After positioning the nozzle 7, the rear nozzle 7
is moved forward toward the coating hole Wb by the movement of the movable frame 13 and inserted into it, and in this state, the anticorrosive wax is sprayed from the nozzle 7 to coat the inside of the floor frame Wa.

Next, after retracting the nozzle 7 and pulling it out from the coating hole Wb, the robot 5 is operated and the arm 6 is
The nozzle 7 is positioned opposite the next application hole Wb by the rotation of , and the wax is applied by inserting the nozzle 7 into the application hole Wb in the same manner as above, and by repeating this process, the floor frame Wa is Apply anti-rust wax to the entire length of the pipe.

If you save teaching data according to the model, you can easily change the model without replacing mechanical parts.

Also, due to misalignment of the coating hole Wb, the coating nozzle 7 may come into contact with the mouth edge of the cloth hole Wb during the movement of the movable frame 13, but in this case, the nozzle 7
is retracted against the movable frame 13 against the spring 14,
There will be no damage to the nozzle 7 or the vehicle body W, and furthermore, this retreat will be detected by the detection switch 15, which will stop the applicator, activate the display, etc., and prevent the nozzle 7 from moving. It is possible to quickly deal with insertion defects.

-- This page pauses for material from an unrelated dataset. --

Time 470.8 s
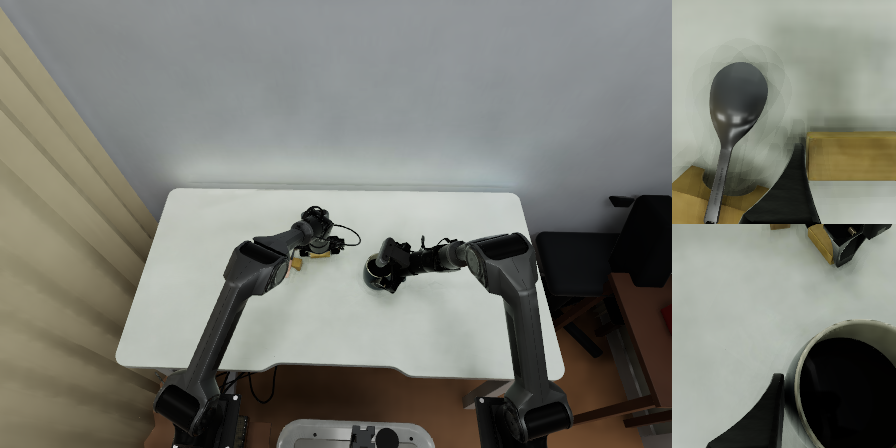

(Effects of the Invention) As described above, according to the present invention, it is possible to automatically apply the anti-rust wax to the underside of the vehicle body, and it is also possible to quickly and easily respond to model changes without replacing mechanical parts. Therefore, it is suitable for a multi-model mixed production system, and furthermore, according to the second invention, failure to insert the coating nozzle into the coating hole can be detected by actuation of a detection switch due to retraction of the nozzle,
This has the advantageous effect of preventing damage to the coating nozzle and the vehicle body.

[Brief explanation of the drawing]

FIG. 1 is a plan view of an example of the apparatus of the present invention, FIG. 2 is a side view thereof, FIG. 3 is an enlarged front view of the main parts thereof, and FIG. 4 is an enlarged cut-away front view of the coating nozzle portion. DESCRIPTION OF SYMBOLS 1...Vehicle body transfer path, 3...Base, 5...3-axis orthogonal coordinate robot, 6...Nozzle support arm, 7
... Application nozzle, 13 ... Movable frame, 14 ... Spring, 15 ... Detection switch.

Claims (1)

[Claims] 1. A three-axis orthogonal coordinate robot having degrees of freedom in three axes of the vehicle length direction, vehicle width direction, and vertical direction is arranged on a base parallel to the vehicle body conveyance path. The robot is equipped with a nozzle support arm that extends inward in the width direction of the vehicle, the arm is rotatable around its axis, and a coating nozzle that is movable forward and backward in the direction orthogonal to the axis is provided at the tip of the arm. Features: Rust-preventing wax coating equipment for the underside of the vehicle body. 2. A 3-axis orthogonal coordinate robot with degrees of freedom in the vehicle length direction, vehicle width direction, and vertical direction is placed on a base installed parallel to the vehicle body transport path. A device equipped with a nozzle support arm extending in the direction, the arm being rotatable about its axis, and a dispensing nozzle movable forward and backward in a direction perpendicular to the axis at the tip of the arm, the arm being rotatable around its axis, and a coating nozzle movable back and forth in a direction orthogonal to the axis. A movable frame that can move forward and backward in orthogonal directions is attached, the nozzle is supported on the movable frame so as to be able to move back and forth against a spring, and a detection switch that detects the retreat of the nozzle is provided on the movable frame. A rust-preventing wax coating device for the underside of a car body.